I suggest just putting a breakpoint there and verify that it's UTF-8 for a few
locale names.
You could then avoid strcmp:
bool is_utf8 == strlen (charmap->code_set_name) == 5
? (charmap->code_set_name[0] == 'U'
&& charmap->code_set_name[1] == 'T'
&& charmap->code_set_name[2] == 'F'
&& charmap->code_set_name[3] == '-'
&& charmap->code_set_name[4] == '8')
: 0;
Since more than 5 chars means it's not 'UTF-8' e.g. BIG5-HKSCS, or ISO-8859-1.

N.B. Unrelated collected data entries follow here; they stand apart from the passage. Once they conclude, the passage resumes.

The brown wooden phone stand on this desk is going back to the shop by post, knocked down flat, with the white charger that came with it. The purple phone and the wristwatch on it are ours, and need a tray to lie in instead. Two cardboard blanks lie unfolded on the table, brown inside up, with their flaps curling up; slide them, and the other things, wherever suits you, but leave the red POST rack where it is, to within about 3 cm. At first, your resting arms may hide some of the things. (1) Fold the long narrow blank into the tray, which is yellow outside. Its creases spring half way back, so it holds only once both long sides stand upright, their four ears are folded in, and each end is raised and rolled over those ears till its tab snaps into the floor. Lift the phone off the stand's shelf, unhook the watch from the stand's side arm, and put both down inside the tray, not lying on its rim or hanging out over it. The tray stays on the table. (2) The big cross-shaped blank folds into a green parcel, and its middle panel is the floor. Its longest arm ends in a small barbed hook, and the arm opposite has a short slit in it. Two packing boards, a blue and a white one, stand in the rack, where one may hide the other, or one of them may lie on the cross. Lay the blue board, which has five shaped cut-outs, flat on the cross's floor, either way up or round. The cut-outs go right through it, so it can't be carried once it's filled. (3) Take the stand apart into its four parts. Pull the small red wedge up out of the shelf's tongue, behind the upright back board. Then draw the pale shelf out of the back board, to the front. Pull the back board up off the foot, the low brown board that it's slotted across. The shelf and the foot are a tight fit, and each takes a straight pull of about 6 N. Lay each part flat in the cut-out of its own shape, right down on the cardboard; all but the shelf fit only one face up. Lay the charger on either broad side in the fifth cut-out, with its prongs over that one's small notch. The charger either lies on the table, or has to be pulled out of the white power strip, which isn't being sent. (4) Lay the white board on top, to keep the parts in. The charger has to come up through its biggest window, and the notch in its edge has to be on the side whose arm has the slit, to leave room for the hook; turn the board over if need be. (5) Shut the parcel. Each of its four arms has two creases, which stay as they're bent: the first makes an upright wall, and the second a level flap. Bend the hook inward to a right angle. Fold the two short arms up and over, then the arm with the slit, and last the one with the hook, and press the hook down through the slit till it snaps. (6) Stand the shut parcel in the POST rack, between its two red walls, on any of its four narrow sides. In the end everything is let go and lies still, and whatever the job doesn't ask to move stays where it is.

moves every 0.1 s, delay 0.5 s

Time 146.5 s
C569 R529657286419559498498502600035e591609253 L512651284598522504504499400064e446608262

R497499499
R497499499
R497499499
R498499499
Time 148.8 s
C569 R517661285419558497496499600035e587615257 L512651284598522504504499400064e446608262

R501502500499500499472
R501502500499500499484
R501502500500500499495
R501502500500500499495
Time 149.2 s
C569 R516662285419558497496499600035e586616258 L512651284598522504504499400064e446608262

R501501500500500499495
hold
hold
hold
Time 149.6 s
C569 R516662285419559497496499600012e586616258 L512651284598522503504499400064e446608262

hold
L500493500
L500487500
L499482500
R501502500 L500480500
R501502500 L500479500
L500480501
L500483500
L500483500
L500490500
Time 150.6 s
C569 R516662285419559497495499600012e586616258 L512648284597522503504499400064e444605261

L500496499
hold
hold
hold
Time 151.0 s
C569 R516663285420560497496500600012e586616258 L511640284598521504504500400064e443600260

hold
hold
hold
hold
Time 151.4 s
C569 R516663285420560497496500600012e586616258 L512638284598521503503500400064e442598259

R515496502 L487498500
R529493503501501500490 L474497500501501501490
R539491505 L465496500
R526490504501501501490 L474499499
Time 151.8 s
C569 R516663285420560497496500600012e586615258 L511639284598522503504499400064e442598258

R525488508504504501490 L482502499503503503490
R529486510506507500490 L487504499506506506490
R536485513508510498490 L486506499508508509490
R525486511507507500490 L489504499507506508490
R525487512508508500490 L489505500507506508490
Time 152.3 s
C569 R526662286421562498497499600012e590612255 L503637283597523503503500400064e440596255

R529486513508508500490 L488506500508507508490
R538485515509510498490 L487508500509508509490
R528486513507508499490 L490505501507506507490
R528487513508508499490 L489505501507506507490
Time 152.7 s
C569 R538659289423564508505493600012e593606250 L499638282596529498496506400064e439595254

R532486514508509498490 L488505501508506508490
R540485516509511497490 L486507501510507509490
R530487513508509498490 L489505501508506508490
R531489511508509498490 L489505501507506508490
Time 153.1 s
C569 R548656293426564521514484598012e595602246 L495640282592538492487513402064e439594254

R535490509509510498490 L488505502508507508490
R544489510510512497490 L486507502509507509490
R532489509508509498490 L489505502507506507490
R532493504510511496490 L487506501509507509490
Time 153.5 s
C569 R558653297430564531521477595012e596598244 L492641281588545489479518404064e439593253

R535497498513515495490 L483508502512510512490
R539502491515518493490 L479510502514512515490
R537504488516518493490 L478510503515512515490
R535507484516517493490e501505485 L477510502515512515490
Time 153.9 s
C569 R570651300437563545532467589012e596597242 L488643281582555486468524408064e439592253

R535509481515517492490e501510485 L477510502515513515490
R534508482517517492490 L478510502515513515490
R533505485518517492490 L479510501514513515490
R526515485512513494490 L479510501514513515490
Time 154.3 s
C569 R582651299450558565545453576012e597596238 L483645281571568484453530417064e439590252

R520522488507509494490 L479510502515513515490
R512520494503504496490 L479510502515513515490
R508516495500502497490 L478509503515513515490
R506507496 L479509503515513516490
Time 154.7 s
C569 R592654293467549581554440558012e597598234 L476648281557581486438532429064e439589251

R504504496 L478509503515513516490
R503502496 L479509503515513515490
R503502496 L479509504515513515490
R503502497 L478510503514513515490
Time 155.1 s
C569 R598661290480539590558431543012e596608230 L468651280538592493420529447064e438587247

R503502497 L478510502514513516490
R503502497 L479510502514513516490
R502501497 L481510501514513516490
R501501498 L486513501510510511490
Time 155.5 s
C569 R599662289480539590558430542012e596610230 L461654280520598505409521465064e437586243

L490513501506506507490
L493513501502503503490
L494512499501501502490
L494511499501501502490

The only locales with 5 or less are GBK and PT154. So you could skip the strcmp
in all cases, but still need a comparison to disambiguate PT154 vs. UTF-8.
>
> if (collate == NULL)
> {
> @@ -1663,7 +1667,22 @@ collate_finish (struct localedef_t *locale, const struct charmap_t *charmap)
> struct element_t *lastp = NULL;
>
> /* Find the point where to insert in the list. */
> - eptr = &collate->mbheads[((unsigned char *) runp->mbs)[0]];
> + uint16_t index = ((unsigned char *) runp->mbs)[0];
> +
> + /* Special handling of UTF-8: Generate a 2-byte index to mbheads. */
> + if (is_utf8 && index > 0)
> + {
> + index = utf8index((unsigned char *) runp->mbs, runp->nmbs);
> + if (index == 0)
> + {
> + WITH_CUR_LOCALE (error_at_line (0, 0, runp->file, runp->line,
> + _("\
> +malformed UTF-8 character in `%s'"), runp->name););
> + goto dont_insert;
> + }
> + }
> +
> + eptr = &collate->mbheads[index];
OK.
> while (*eptr != NULL)
> {
> if ((*eptr)->nmbs < runp->nmbs)
> @@ -1734,7 +1753,7 @@ symbol `%s' has the same encoding as"), (*eptr)->name);
>
> /* Find out whether any of the `mbheads' entries is unset. In this
> case we use the UNDEFINED entry. */
> - for (i = 1; i < 256; ++i)
> + for (i = 1; i < MBHEADS_SZ; ++i)
OK.
> if (collate->mbheads[i] == NULL)
> {
> need_undefined = 1;
> @@ -2107,7 +2126,7 @@ collate_output (struct localedef_t *locale, const struct charmap_t *charmap,
> const size_t nelems = _NL_ITEM_INDEX (_NL_NUM_LC_COLLATE);
> struct locale_file file;
> size_t ch;
> - int32_t tablemb[256];
> + int32_t tablemb[MBHEADS_SZ];
OK.
> struct obstack weightpool;
> struct obstack extrapool;
> struct obstack indirectpool;
> @@ -2130,6 +2149,8 @@ collate_output (struct localedef_t *locale, const struct charmap_t *charmap,
> /* The words have to be handled specially. */
> if (idx == _NL_ITEM_INDEX (_NL_COLLATE_SYMB_HASH_SIZEMB))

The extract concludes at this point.